The broader Nasdaq is in similar shape. Futures are telegraphing a rough open, and the leadership rotation is accelerating. If chipmakers can’t stabilize, expect more forced selling and a test of key support levels. The risk here isn’t just price, it’s sentiment. If traders start to believe the AI story is over, the unwind could get disorderly fast.
The risks are obvious. The biggest is a macro shock, if the jobs report disappoints or inflation surprises to the upside, tech could get hit with another wave of selling. There’s also the risk of a feedback loop: as tech falls, passive flows accelerate the move, triggering more selling. And don’t forget earnings risk, guidance is already getting softer, and any hint of margin pressure will be punished. The AI trade is crowded, and crowded trades unwind violently.

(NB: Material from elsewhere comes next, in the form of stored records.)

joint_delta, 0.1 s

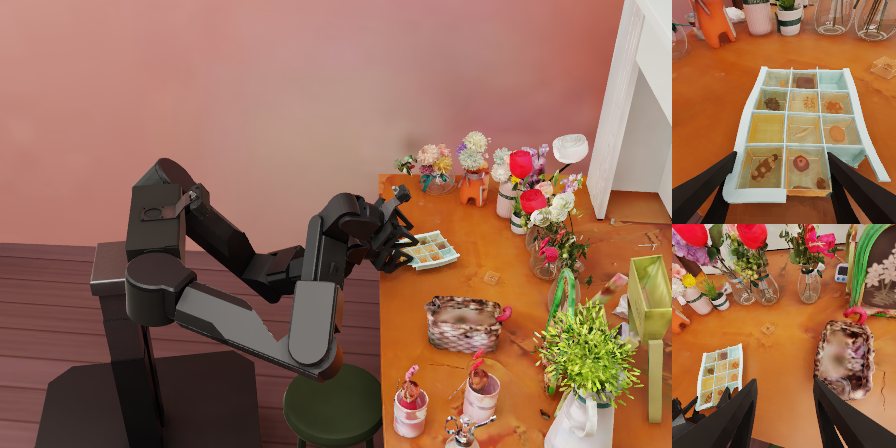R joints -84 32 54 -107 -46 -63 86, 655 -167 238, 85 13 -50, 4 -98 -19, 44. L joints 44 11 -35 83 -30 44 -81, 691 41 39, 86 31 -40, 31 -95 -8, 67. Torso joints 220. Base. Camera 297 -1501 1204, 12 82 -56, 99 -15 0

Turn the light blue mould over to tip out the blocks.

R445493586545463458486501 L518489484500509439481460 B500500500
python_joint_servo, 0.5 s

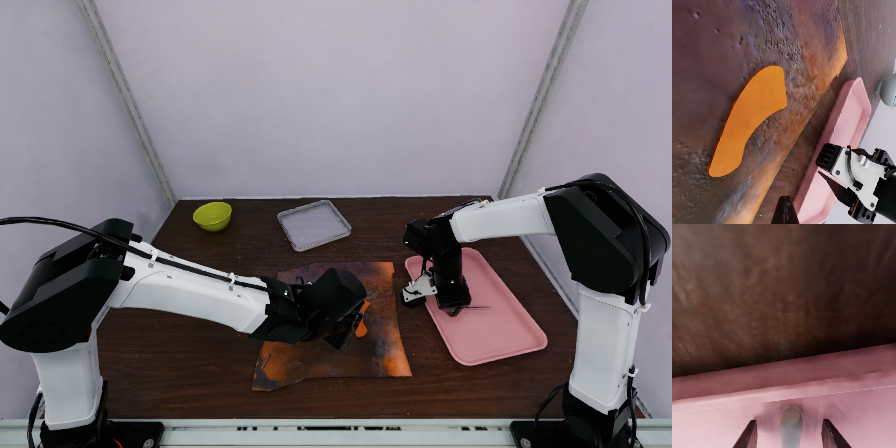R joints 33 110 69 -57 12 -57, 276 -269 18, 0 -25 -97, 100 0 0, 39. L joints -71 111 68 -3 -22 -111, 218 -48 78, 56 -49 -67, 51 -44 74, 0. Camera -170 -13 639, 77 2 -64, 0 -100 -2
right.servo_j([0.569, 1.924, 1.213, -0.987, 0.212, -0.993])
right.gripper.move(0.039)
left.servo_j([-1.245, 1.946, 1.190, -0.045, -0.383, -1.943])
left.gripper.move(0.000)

For traders with a taste for volatility, there are opportunities on both sides. If XLK holds $190, there’s a scalp to be had on a reflexive bounce to $196. But the higher-probability play is to fade strength and look for breakdowns. Shorting failed rallies or buying puts on XLK and leading chipmakers offers asymmetric risk. Stops should be tight, this is not a market for heroes. For the truly brave, rotating into defensive sectors like health care or consumer staples could catch the next wave of relative outperformance.
Strykr Take
The tech unwind isn’t a blip, it’s a regime change. The AI mania that fueled the last two years is running on fumes, and the market is finally waking up to the reality that trees don’t grow to the sky. This is a time to respect risk, manage exposure, and avoid getting caught on the wrong side of a crowded trade. The next big move won’t come from chasing yesterday’s winners, but from positioning for tomorrow’s survivors. Tech will be back, but not before the excess is wrung out. For now, the smart money is rotating, not capitulating.